A Padova il C. era giunto forse al seguito di Bonifacio Lupi, fondatore di quell'ospedale fiorentino di S. Bonifacio in cui era conservata l'unica sua opera pressoché sicura (Milanesi, 1859, pp. VI s.); nell'anno 1398 l'artista doveva risiedere a Padova ormai da tempo, dato che la moglie proveniva dal contado padovano. Altre notizie si possono desumere dal primo capitolo del trattato per cui egli è oggi ricordato, il Libro dell'Arte: nella sua "genealogia pittorica" parte dal suo maestro, Agnolo di Taddeo Gaddi con cui rimase dodici anni, per risalire a Giotto, dal C. proclamato padre della nuova pittura.

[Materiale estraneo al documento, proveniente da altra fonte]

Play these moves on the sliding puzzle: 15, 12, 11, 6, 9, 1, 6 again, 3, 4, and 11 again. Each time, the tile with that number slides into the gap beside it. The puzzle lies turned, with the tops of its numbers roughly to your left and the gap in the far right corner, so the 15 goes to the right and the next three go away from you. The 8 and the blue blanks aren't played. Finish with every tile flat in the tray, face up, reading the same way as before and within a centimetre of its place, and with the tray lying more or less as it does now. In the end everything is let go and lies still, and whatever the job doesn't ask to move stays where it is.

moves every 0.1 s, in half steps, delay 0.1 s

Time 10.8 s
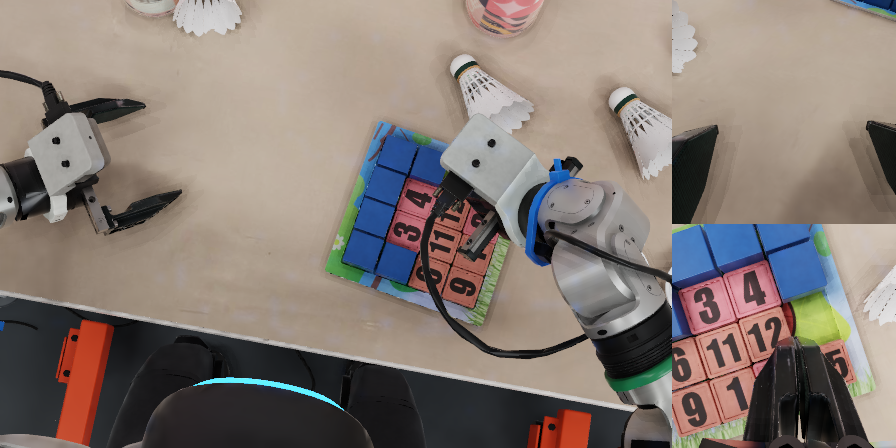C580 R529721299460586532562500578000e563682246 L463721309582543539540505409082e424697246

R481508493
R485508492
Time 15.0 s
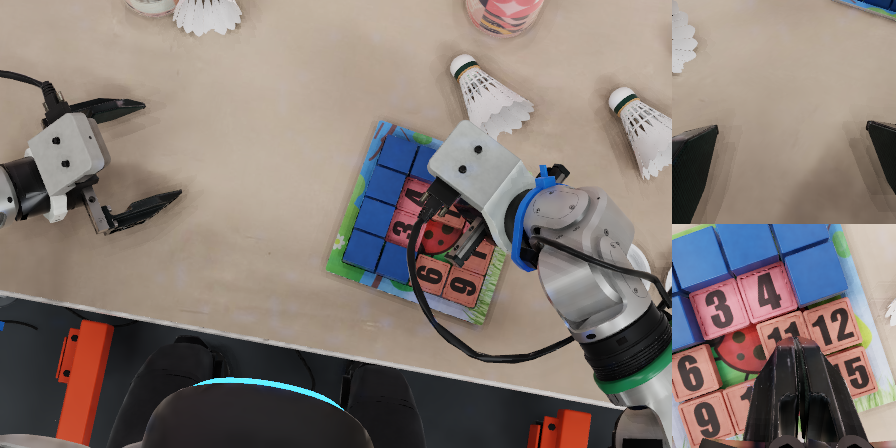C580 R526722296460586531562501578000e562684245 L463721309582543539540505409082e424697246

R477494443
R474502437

Come pittore, egli si definisce "piccolo maestro esercitante nell'arte di dipintoria", forse non tanto per coscienza del suo effettivo valore, quanto per una sorta di retorica modestia; comunque, dalle opere che di recente si è cercato di raggruppare intorno al suo nome (Boskovits, 1973), egli apparirebbe come uno dei tanti seguaci artigianali della tarda tradizione giottesca, quale si tramandava a Firenze allo scorcio del '300 nelle botteghe degli Orcagna, dei Gaddi e dei Gerini, che traduce le nuove notazioni naturalistiche e il gusto decorativo del gotico tardo in un "idioma campagnolo" e che sembra volutamente disinteressarsi di organicità compositiva e spaziale e di sofisticate eleganze. Il Vasari cita una Madonna e santi sotto la loggia dell'ospedale di S. Bonifacio, ancora ben conservata ai suoi tempi, che nel 1787 fu trasportata su tela in seguito al rifacimento dell'ospedale voluto da Pietro Leopoldo. L'affresco è stato identificato in un pezzo, ora pressoché illeggibile, in deposito presso le Gallerie fiorentine e presentato alla prima Mostra degli affreschi staccati al Forte del Belvedere (Firenze 1957; cfr. catal. pp. 28 s.); tuttavia U. Procacci (cfr. Boskovits, 1973) non crede che si tratti della Madonna citata dal Vasari che egli considera perduta.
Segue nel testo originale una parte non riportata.